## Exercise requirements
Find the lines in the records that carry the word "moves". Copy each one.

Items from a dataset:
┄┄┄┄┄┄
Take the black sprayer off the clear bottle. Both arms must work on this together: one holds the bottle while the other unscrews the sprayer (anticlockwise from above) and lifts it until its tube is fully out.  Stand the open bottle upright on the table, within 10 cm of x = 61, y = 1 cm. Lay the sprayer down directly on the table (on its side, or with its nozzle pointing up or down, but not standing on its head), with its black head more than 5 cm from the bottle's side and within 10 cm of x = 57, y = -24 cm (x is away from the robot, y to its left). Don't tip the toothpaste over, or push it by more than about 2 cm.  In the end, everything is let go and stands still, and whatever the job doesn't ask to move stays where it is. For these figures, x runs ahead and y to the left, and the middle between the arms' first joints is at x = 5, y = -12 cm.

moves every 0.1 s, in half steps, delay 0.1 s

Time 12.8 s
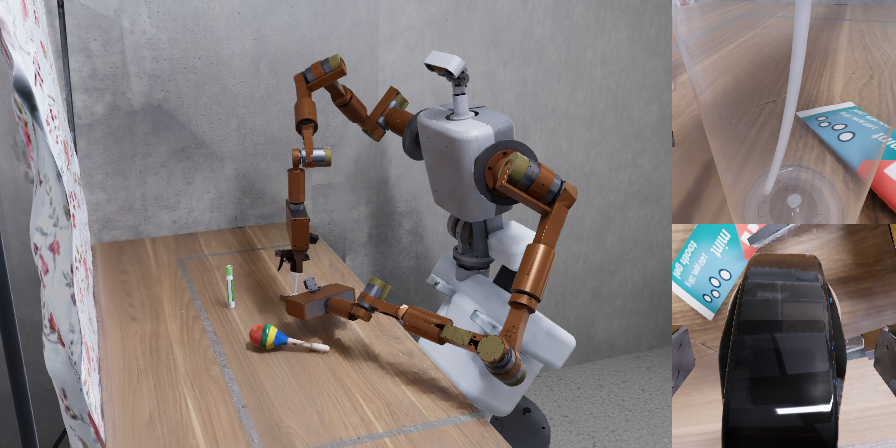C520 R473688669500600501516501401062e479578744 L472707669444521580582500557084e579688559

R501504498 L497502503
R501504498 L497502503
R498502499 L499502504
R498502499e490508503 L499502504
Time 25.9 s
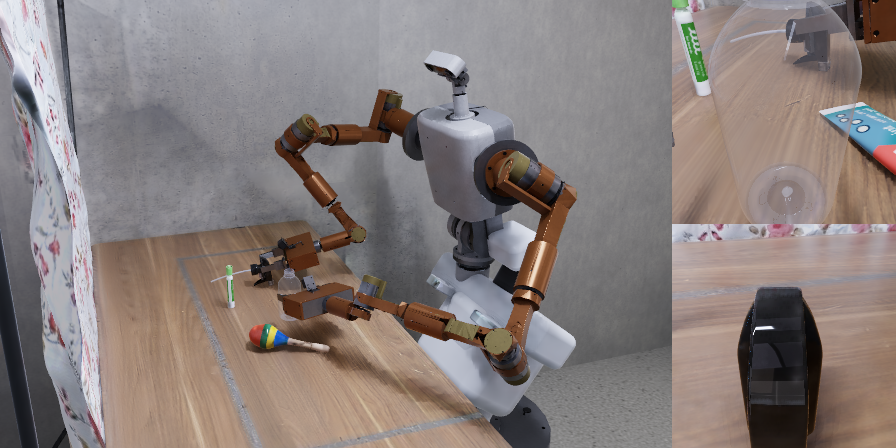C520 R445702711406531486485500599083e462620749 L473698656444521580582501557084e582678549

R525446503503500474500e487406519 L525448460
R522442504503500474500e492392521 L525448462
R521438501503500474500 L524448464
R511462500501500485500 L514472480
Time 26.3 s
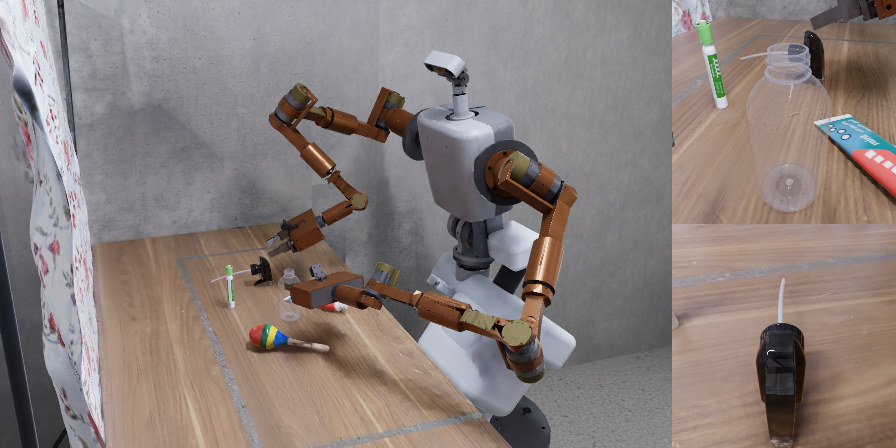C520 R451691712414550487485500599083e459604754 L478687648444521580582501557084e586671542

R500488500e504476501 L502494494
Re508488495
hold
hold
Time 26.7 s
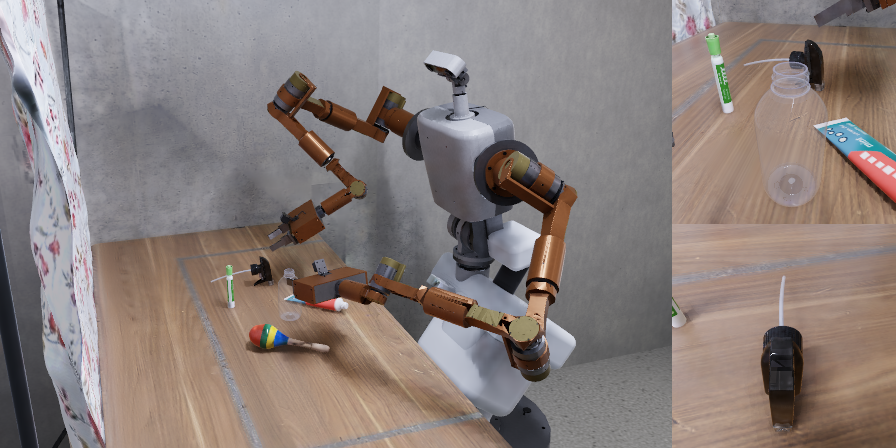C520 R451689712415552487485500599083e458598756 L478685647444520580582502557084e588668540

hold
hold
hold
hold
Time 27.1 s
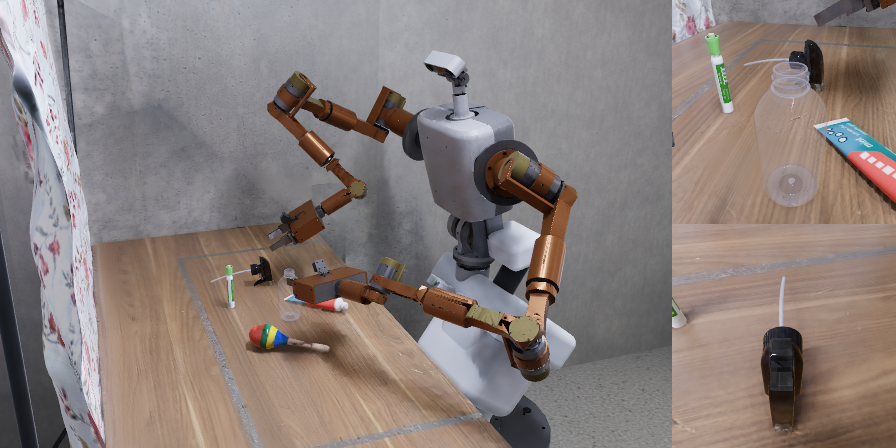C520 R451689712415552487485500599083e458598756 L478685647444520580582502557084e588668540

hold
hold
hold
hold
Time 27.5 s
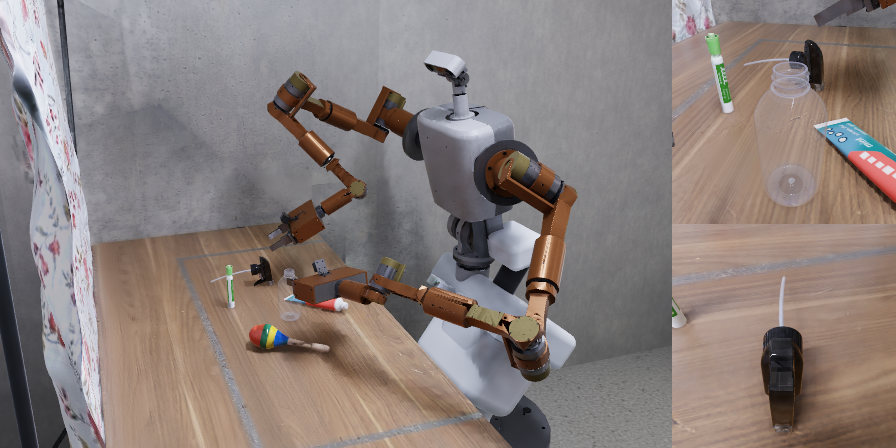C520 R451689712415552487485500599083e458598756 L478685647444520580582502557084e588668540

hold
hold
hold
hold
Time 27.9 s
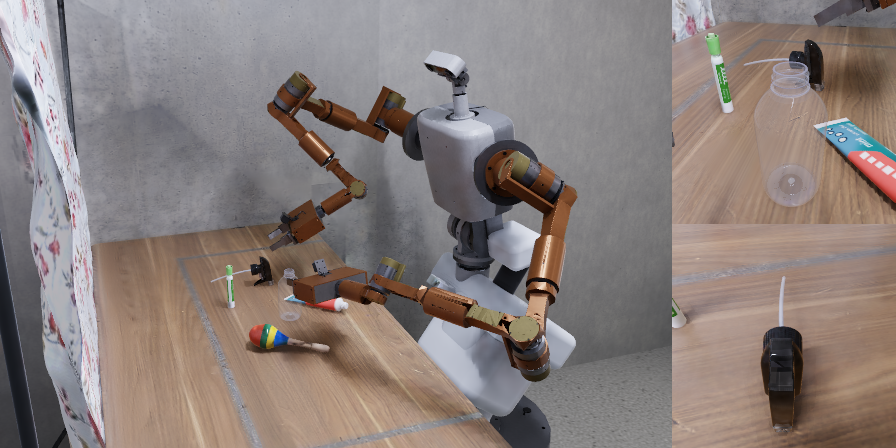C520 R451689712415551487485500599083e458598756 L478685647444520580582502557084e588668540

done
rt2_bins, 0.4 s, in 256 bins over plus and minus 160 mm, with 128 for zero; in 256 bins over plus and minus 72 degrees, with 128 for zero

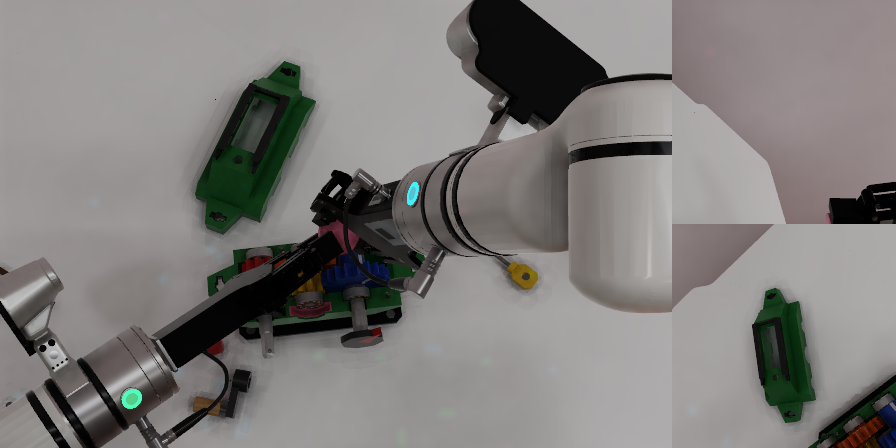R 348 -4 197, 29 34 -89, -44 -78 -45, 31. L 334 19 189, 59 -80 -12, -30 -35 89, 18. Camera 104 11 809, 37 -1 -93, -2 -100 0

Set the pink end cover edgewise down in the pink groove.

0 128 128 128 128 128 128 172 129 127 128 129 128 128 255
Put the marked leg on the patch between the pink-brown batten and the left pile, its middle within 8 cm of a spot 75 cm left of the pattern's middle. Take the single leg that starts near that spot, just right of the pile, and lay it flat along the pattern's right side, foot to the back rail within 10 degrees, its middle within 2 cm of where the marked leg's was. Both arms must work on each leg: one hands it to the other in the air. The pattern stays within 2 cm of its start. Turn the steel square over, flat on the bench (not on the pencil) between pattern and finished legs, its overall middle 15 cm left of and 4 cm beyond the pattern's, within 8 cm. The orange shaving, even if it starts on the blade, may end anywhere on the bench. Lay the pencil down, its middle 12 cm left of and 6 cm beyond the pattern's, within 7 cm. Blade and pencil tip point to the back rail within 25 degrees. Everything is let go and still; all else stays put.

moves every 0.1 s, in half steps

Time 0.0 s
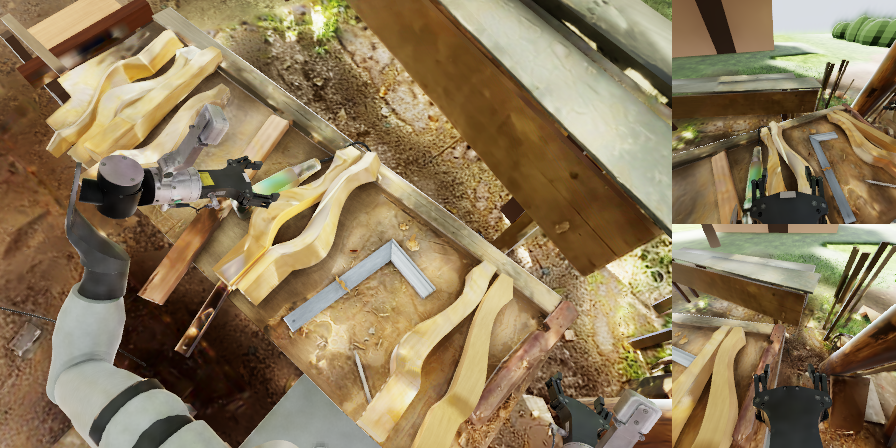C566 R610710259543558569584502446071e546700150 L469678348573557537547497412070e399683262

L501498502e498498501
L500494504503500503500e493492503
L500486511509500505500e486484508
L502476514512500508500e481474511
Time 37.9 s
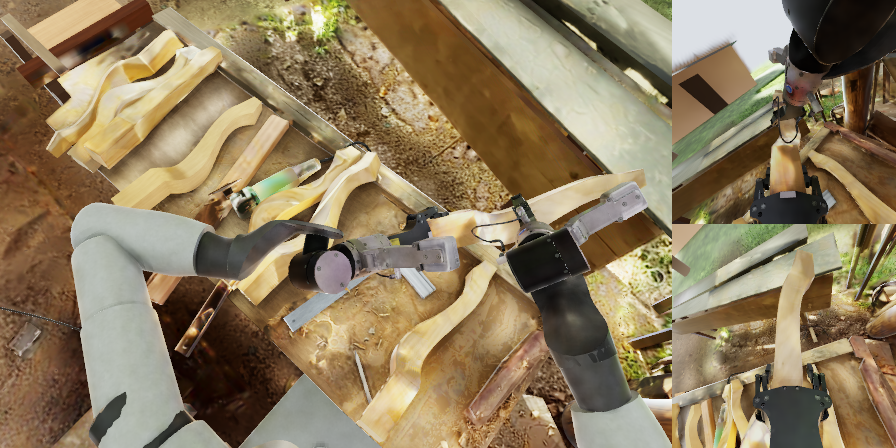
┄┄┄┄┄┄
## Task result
moves every 0.1 s, in half steps, delay 0.1 s
moves every 0.1 s, in half steps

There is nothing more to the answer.